Lighting experiments begin
One of the activities that will dominate my nights for the coming two weeks are the so-called ‘lighting experiments’. This work forms a key part of my PhD to understand more about how artificial light impacts seabirds like Storm Petrels. Many seabirds, especially burrow-nesting species like Storm Petrels, are highly sensitive to the array of artificial lights that now dominate our night skies. However, not all lights are equal. Different species differ in their sensitivity to different colours and wavelengths of light. For the Storm Petrel, we don’t really know what colours of light are more impactful to them, and so these lighting experiments aim to reveal this. In practise, the experiments involve sitting out in the Nólsoy colony for the darkest hours of the night with a bright torch, and recording the birds’ response to different coloured filters using a thermal imaging camera. The last week of August has seen very settled conditions with dense mist at night - perfect conditions for understanding the birds’ response to these lights, as it’s often in these conditions that collisions and ‘grounding’ occurs in brightly lit towns, villages, ships and other such lit places. It’s a little early to fully understand the patterns observed so far, but provisionally it seems that blue, green and white light all similarly impact the Storm Petrels, but no collisions or adverse response has occurred under red light.
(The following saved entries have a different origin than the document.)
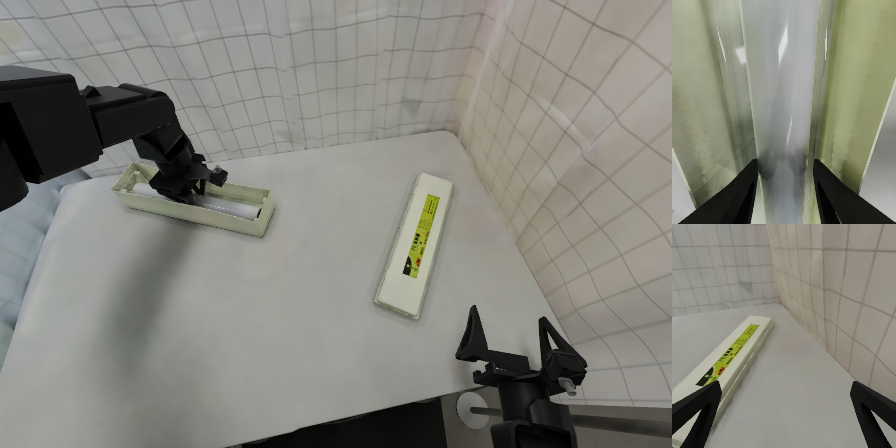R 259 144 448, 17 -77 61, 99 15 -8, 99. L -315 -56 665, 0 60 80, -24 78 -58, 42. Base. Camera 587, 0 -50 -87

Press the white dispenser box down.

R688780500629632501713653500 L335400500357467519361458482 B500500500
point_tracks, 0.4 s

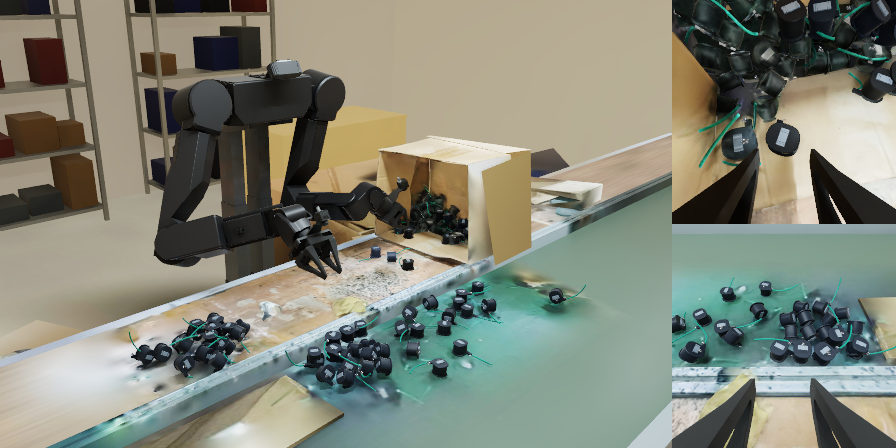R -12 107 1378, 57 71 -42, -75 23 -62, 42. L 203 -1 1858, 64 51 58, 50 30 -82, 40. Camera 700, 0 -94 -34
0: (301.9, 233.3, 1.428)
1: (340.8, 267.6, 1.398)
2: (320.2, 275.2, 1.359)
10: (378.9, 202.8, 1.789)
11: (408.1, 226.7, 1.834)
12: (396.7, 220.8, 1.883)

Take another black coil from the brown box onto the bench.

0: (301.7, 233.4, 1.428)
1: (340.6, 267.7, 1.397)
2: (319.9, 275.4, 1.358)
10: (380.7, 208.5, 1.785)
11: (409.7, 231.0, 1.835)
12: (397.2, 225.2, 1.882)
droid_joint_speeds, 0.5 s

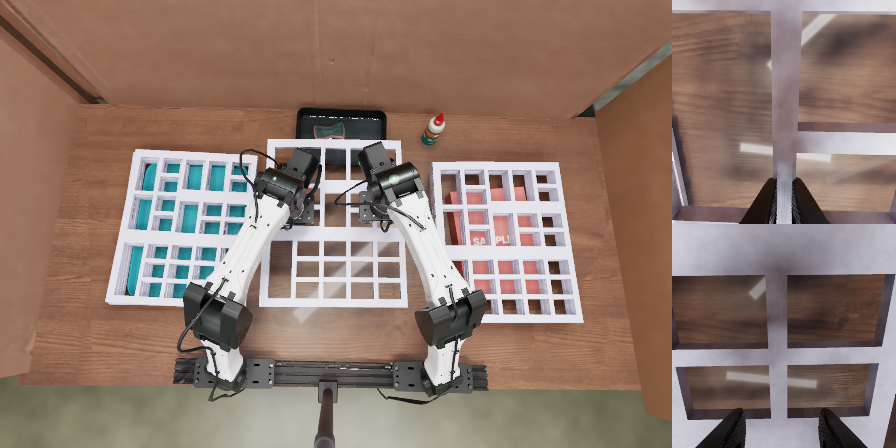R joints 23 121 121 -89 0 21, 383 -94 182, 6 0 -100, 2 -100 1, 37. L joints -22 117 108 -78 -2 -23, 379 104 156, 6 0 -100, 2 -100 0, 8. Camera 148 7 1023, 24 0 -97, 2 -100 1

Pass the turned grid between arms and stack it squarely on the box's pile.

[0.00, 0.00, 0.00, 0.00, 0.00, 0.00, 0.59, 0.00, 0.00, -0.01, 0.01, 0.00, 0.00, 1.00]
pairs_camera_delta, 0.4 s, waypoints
Already a useful insight, if not already partially suspected given the knowledge out there on such interactions. More to follow!


Puffin chick fledges!
It’s not been an easy season for Puffins in the Faroes. With such poor foraging conditions and low survival of chicks, we weren’t holding our breath for the chick being reared in one of our study boxes. But amazingly it did finally reach fledging age, albeit at a paltry 160 grams - 200 grams lighter than it should be at fledging. It left the nestbox on August 20th, and we really hope it managed to make the journey through the boulder field and out to the sea, before finding it’s way out into the wide Atlantic seas. Best of luck Puffling! I really hope conditions will improve for winter foraging and the 2026 breeding season.
And so the fieldwork season continues. Next time I send out an update I hope to have some exciting foraging tracks back from the first tag retrievals. But we shall see - many long nights lie ahead before this point, and the Storm Petrels are unlikely to make it easy work!